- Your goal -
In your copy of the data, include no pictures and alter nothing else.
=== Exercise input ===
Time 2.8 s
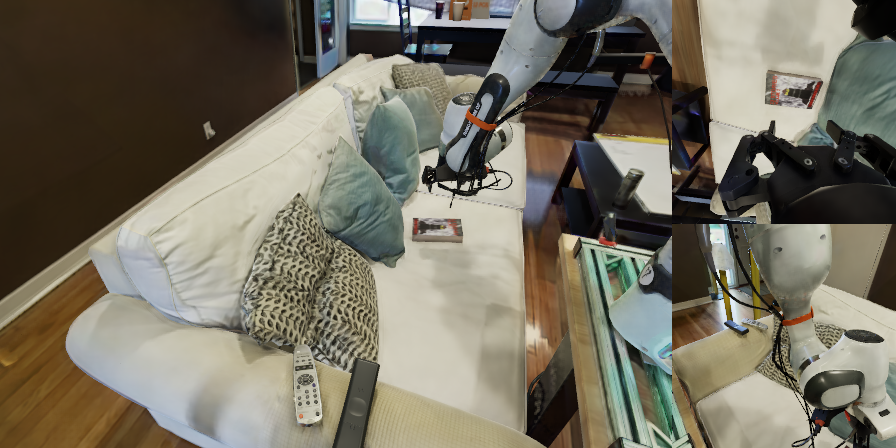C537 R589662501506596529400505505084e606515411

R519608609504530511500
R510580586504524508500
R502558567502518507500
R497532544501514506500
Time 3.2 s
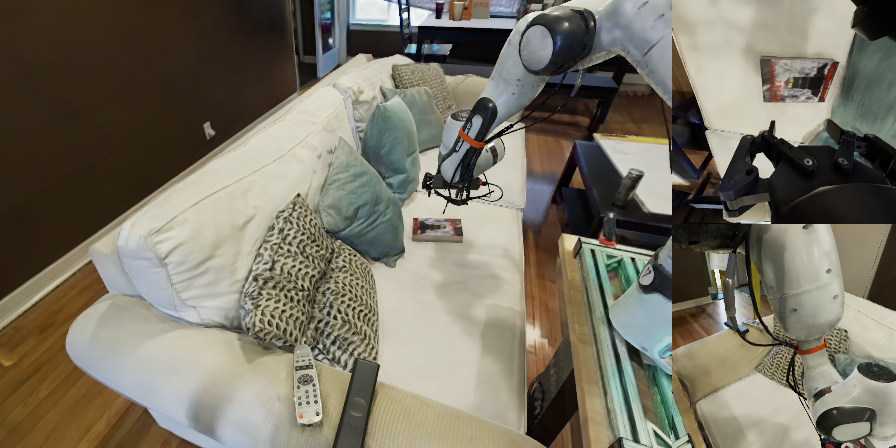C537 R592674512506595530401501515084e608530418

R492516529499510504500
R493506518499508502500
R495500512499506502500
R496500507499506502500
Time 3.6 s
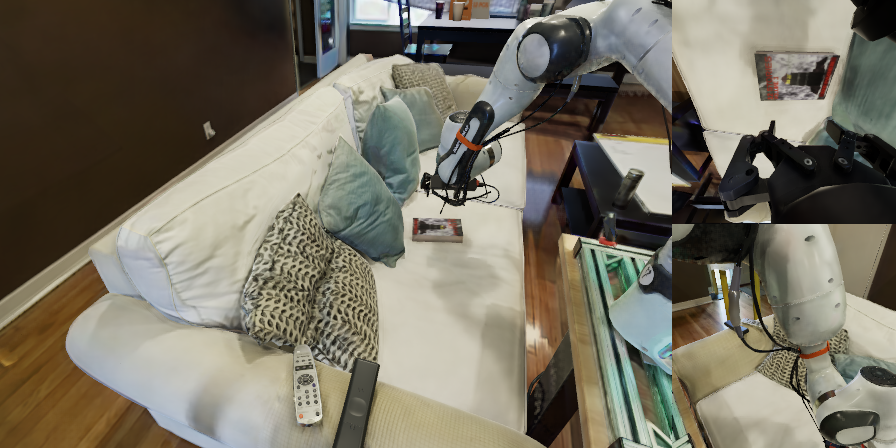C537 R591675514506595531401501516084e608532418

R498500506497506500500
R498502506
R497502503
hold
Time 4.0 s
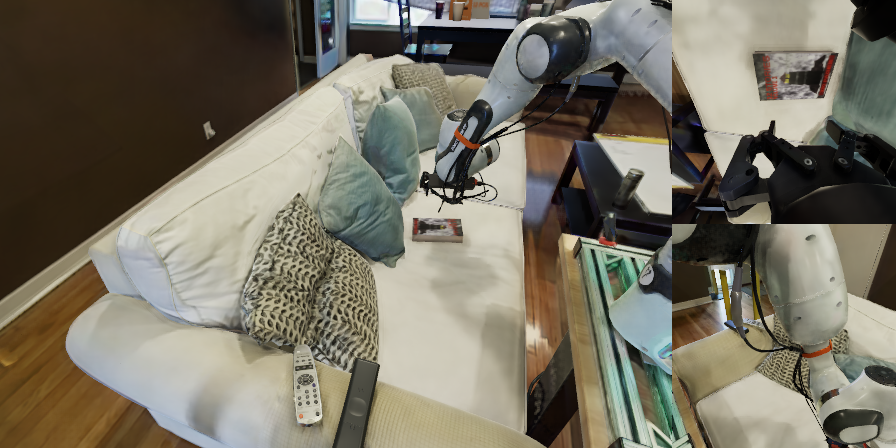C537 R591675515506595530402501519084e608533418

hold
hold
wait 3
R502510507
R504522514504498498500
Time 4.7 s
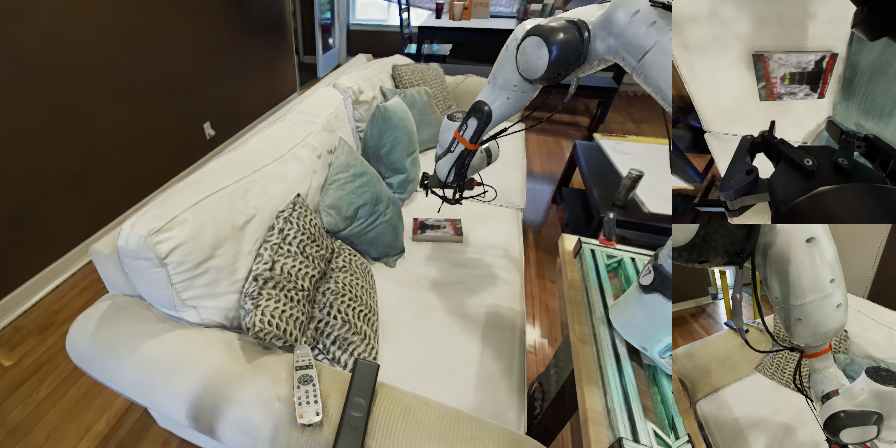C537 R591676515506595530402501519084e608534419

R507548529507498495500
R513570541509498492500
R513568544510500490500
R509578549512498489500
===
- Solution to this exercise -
Time 2.8 s
C537 R589662501506596529400505505084e606515411

R519608609504530511500
R510580586504524508500
R502558567502518507500
R497532544501514506500
Time 3.2 s
C537 R592674512506595530401501515084e608530418

R492516529499510504500
R493506518499508502500
R495500512499506502500
R496500507499506502500
Time 3.6 s
C537 R591675514506595531401501516084e608532418

R498500506497506500500
R498502506
R497502503
hold
Time 4.0 s
C537 R591675515506595530402501519084e608533418

hold
hold
wait 3
R502510507
R504522514504498498500
Time 4.7 s
C537 R591676515506595530402501519084e608534419

R507548529507498495500
R513570541509498492500
R513568544510500490500
R509578549512498489500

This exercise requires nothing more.